Just established as a horror expert, Larry Cohen shot his big political film "The Private Files of J. Edgar Hoover". The biographical film about the FBI boss, however, was a flop whose value was recognized only years later, as in a major Cohen retrospective at the Viennale 2010.

So Larry Cohen focused on horror movies again, shooting works like "Full Moon High" (1981, "A Werewolf Biting Through"), "Q - The Winged Serpent" (1982, "American Monster"), "Stuff" (1985), "Salem II" (1987) or "The Ambulance" (1990).

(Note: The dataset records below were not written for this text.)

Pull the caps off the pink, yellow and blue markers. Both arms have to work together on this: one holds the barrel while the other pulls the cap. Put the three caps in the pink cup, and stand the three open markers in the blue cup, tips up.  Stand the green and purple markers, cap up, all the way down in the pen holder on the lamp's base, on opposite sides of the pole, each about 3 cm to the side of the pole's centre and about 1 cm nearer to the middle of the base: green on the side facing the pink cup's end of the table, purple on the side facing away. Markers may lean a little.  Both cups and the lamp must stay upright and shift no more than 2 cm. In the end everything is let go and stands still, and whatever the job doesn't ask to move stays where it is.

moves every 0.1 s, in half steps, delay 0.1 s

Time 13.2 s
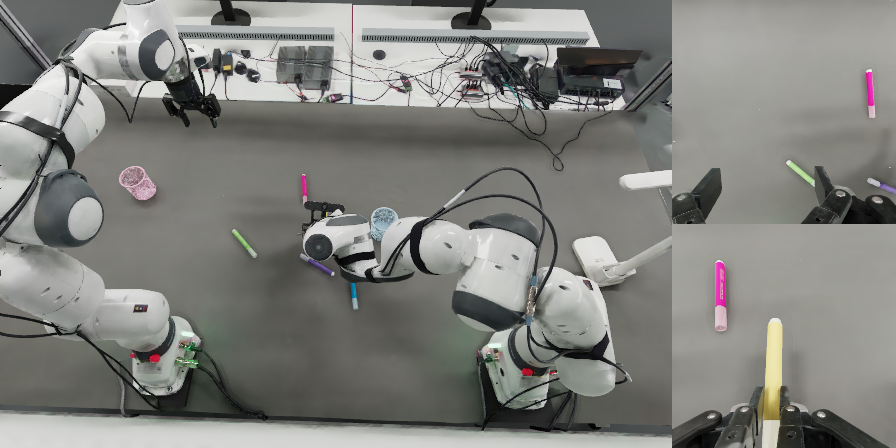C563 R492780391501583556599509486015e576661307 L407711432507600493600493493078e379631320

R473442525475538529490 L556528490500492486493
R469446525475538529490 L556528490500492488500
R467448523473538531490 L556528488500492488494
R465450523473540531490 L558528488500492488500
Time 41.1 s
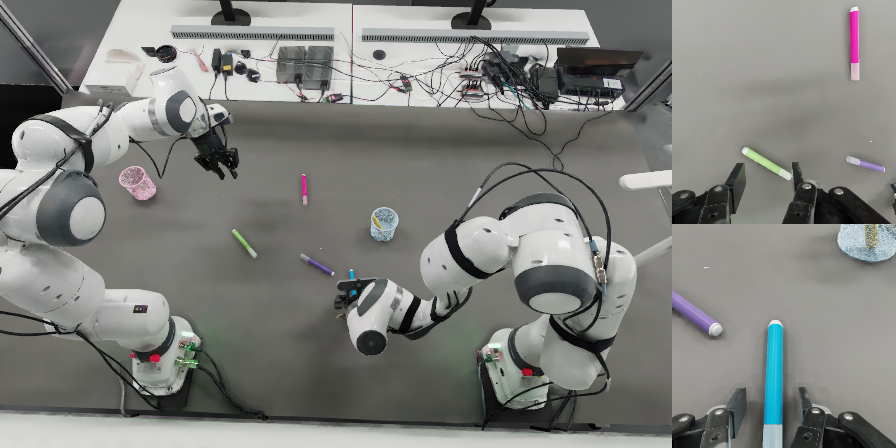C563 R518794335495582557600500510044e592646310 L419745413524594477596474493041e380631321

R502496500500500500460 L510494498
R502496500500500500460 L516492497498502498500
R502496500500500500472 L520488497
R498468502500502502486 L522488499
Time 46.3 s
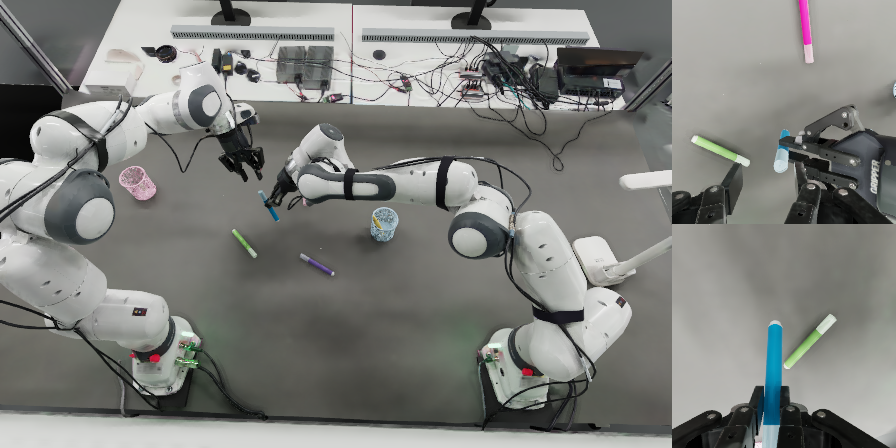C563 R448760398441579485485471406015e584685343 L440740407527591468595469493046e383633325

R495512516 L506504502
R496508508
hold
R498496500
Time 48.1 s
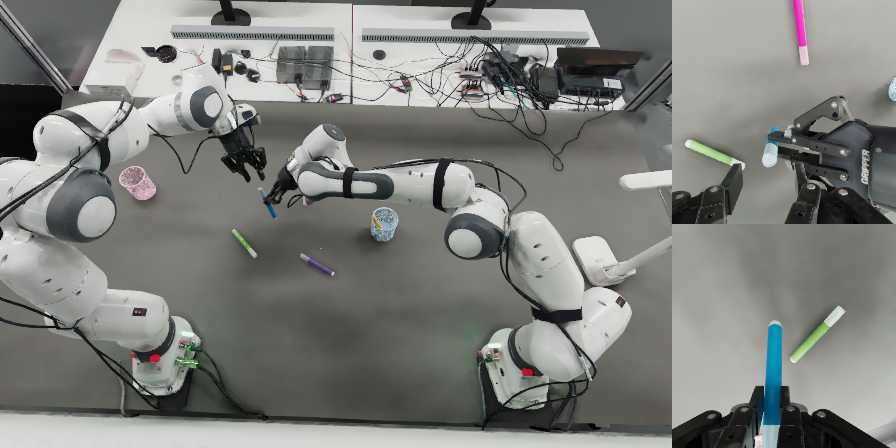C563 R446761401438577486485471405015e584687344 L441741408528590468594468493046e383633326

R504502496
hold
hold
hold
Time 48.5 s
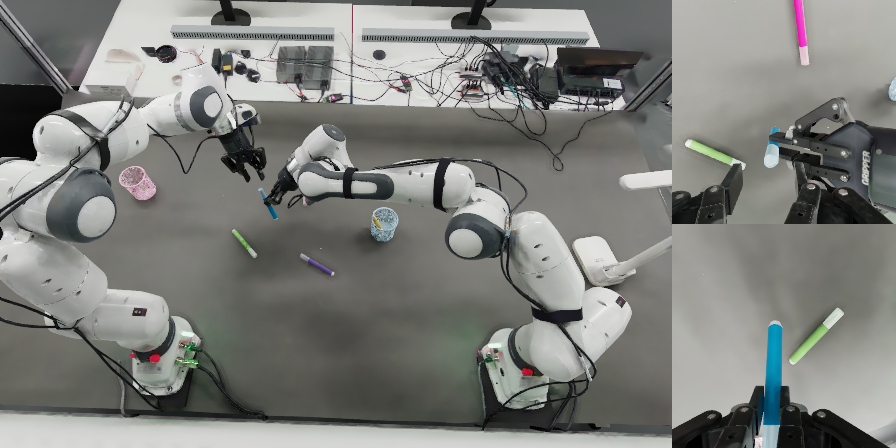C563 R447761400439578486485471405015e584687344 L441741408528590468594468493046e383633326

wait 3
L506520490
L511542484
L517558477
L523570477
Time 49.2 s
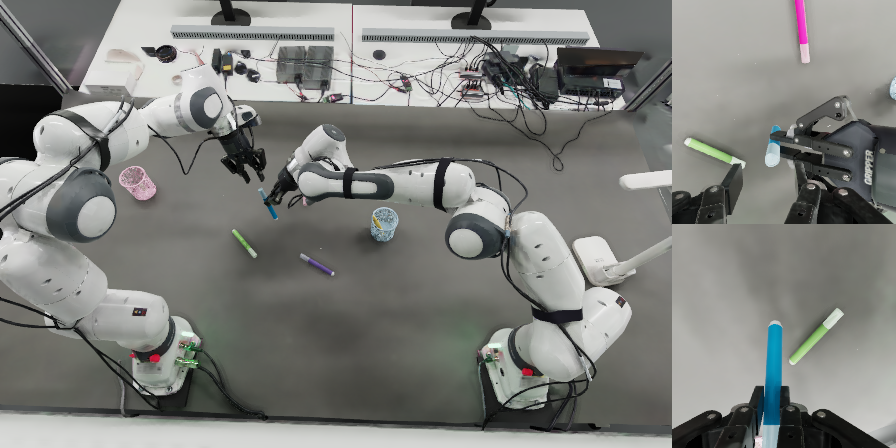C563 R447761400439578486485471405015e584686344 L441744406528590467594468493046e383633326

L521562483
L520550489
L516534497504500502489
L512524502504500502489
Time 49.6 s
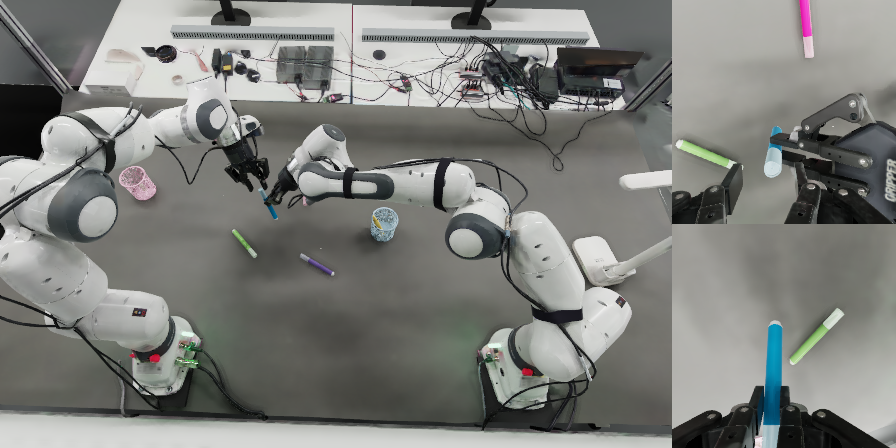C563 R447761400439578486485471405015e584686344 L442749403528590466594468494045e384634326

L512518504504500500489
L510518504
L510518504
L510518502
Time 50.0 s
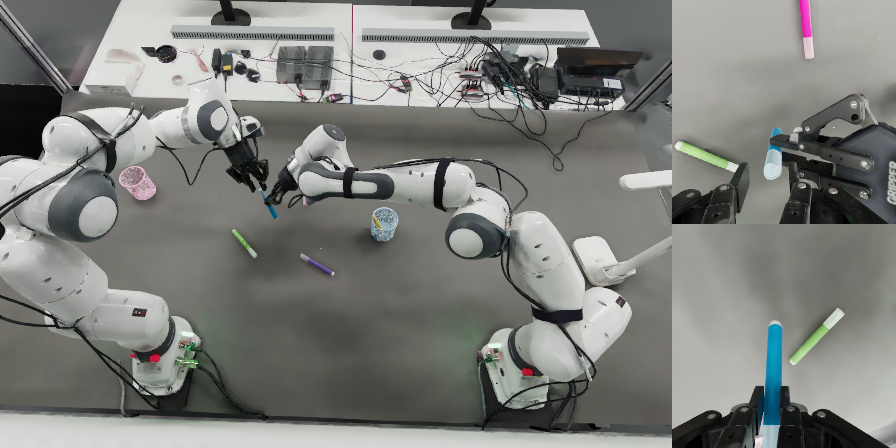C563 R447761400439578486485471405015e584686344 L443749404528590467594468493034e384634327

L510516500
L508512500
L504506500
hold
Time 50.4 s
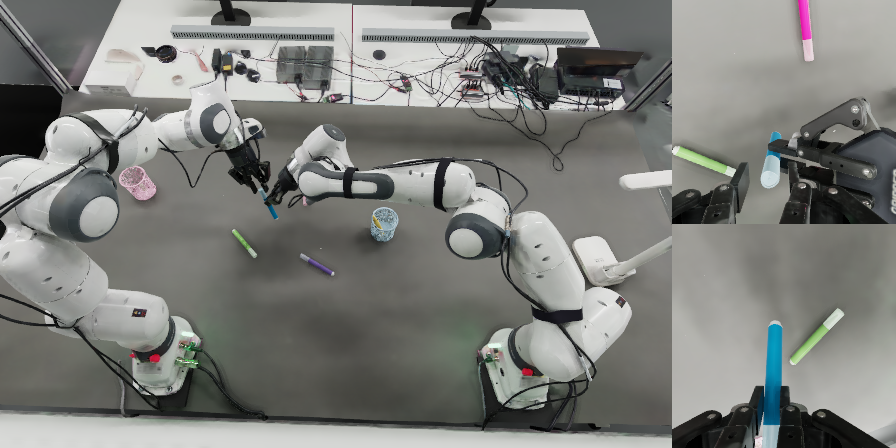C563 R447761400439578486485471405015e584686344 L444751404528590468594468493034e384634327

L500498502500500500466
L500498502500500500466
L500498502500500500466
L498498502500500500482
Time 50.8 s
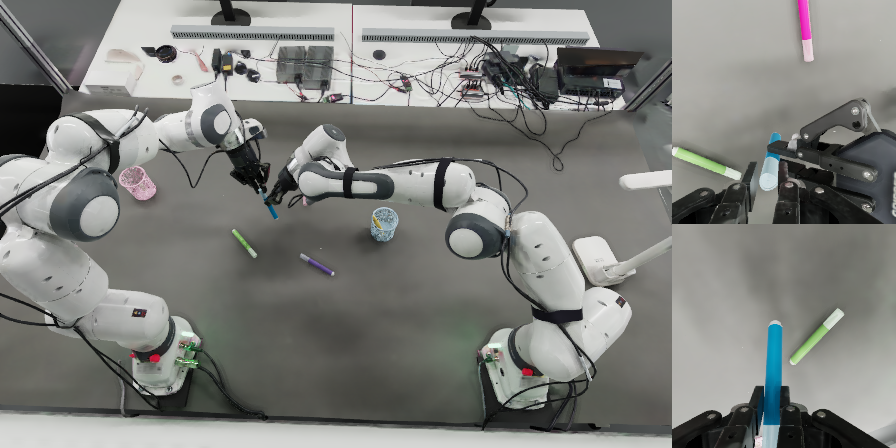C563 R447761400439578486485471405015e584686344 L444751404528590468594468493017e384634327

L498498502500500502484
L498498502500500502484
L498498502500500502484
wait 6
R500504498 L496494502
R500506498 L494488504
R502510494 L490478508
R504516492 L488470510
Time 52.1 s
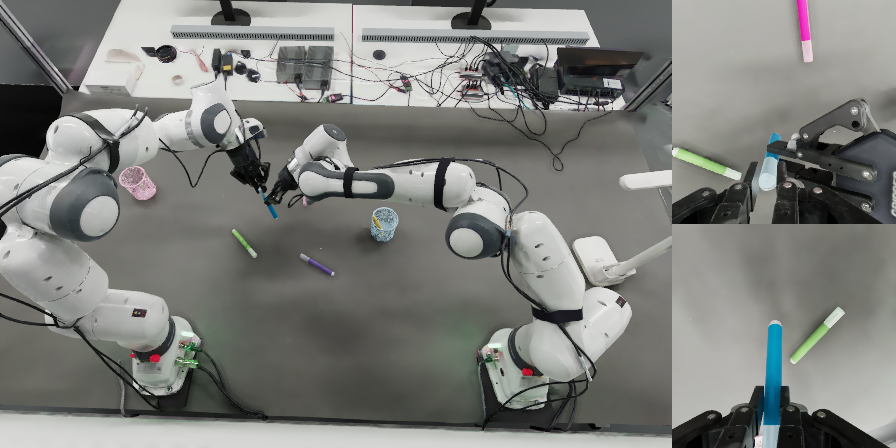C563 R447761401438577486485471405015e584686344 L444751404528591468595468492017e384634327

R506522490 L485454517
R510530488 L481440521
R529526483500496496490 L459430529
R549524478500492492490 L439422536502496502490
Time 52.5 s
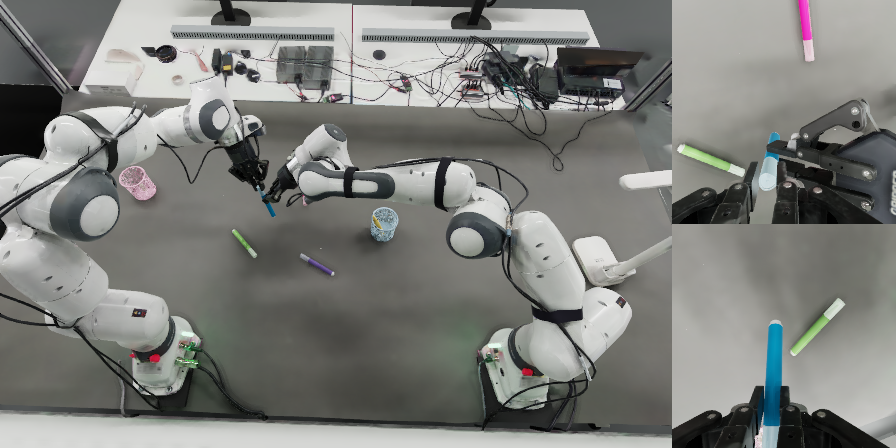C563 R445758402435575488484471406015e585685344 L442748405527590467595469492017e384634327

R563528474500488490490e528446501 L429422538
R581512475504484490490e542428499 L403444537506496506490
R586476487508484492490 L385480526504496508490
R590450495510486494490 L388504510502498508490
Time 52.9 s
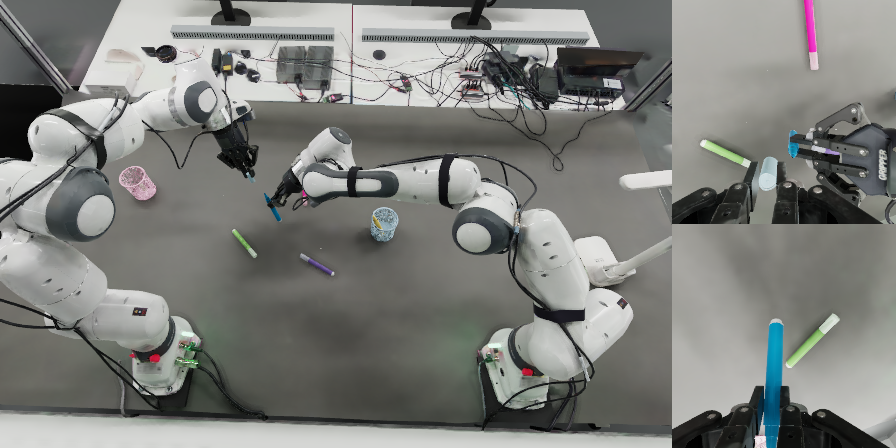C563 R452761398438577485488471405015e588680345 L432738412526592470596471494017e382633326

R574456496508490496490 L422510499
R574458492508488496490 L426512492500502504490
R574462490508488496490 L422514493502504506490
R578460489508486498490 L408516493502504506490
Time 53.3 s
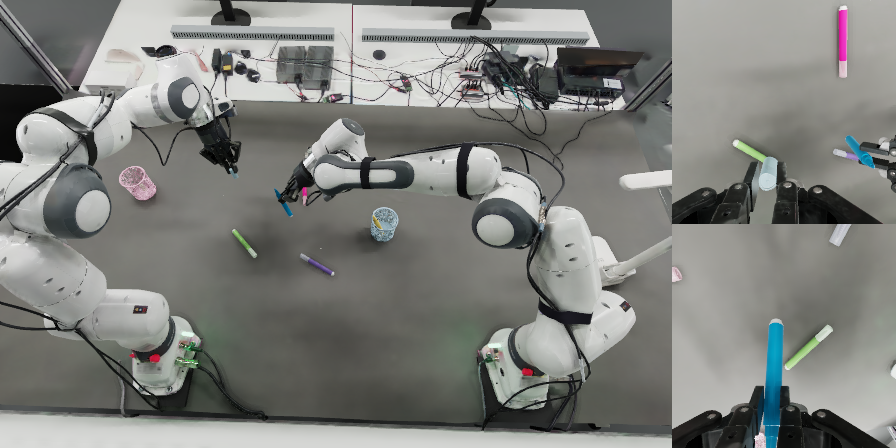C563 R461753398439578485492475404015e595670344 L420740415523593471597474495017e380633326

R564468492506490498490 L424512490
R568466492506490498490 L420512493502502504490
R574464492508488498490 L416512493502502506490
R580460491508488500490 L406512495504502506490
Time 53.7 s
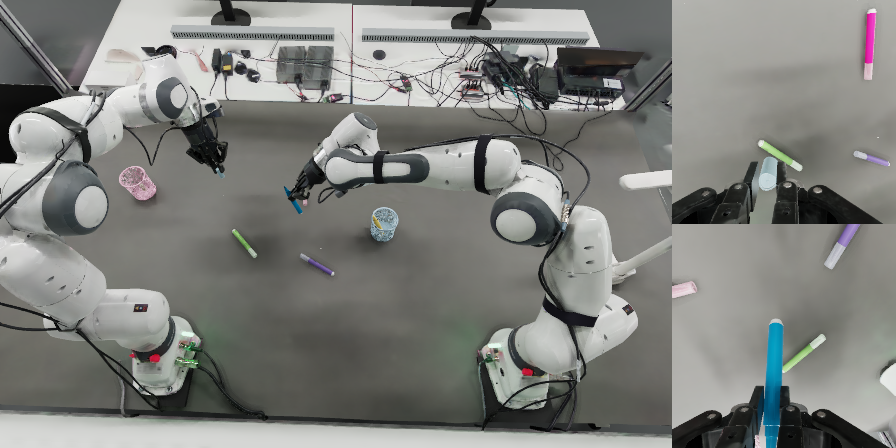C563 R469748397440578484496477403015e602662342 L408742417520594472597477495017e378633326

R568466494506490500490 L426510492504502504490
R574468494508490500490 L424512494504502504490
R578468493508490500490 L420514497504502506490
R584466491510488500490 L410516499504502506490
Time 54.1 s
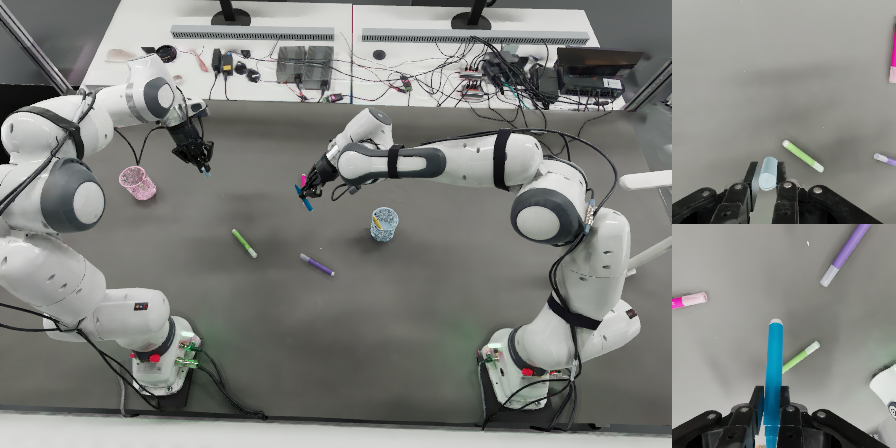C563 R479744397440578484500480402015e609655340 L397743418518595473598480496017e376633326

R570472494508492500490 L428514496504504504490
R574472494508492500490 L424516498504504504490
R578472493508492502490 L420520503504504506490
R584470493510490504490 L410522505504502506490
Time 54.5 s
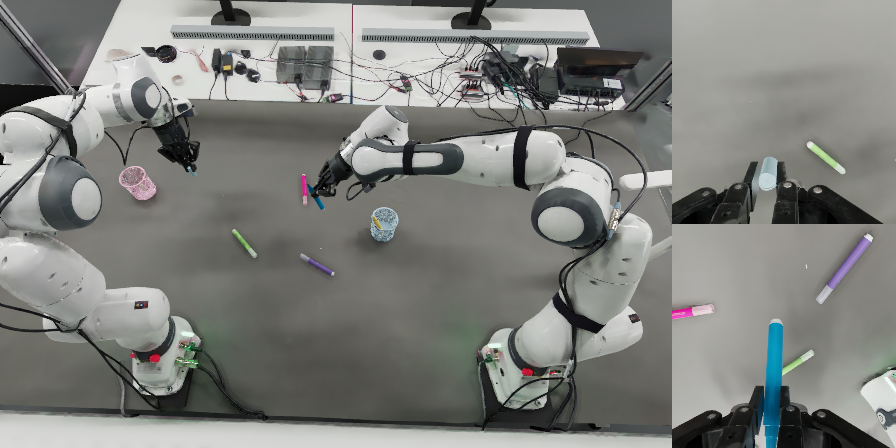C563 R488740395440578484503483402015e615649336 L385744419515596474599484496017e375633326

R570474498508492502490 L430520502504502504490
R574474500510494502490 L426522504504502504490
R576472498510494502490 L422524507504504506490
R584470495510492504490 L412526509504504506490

Once again in the limelight of the film-interested public came Larry Cohen in the early nineties: Joel Schumacher staged the thriller "Phone Booth" after a script that Cohen had started writing 30 years earlier - at the suggestion of Alfred Hitchcock, who had expressed the idea of ​​having a movie played completely in a phone booth. The film launch was postponed several times after 9/11 and a real sniper murder series in Washington, but then in 2003 with Kiefer Sutherland in the lead role for commercial success.

In 2017 Larry Cohen himself became the main character of a film: In the documentary "King Cohen" he speaks about his own career, but also about companions like Martin Scorsese, John Landis or Fred Williamson. Cohen died on Saturday in Los Angeles, as reported by the Los Angeles Times and the Hollywood Reporter. He was 77 years old.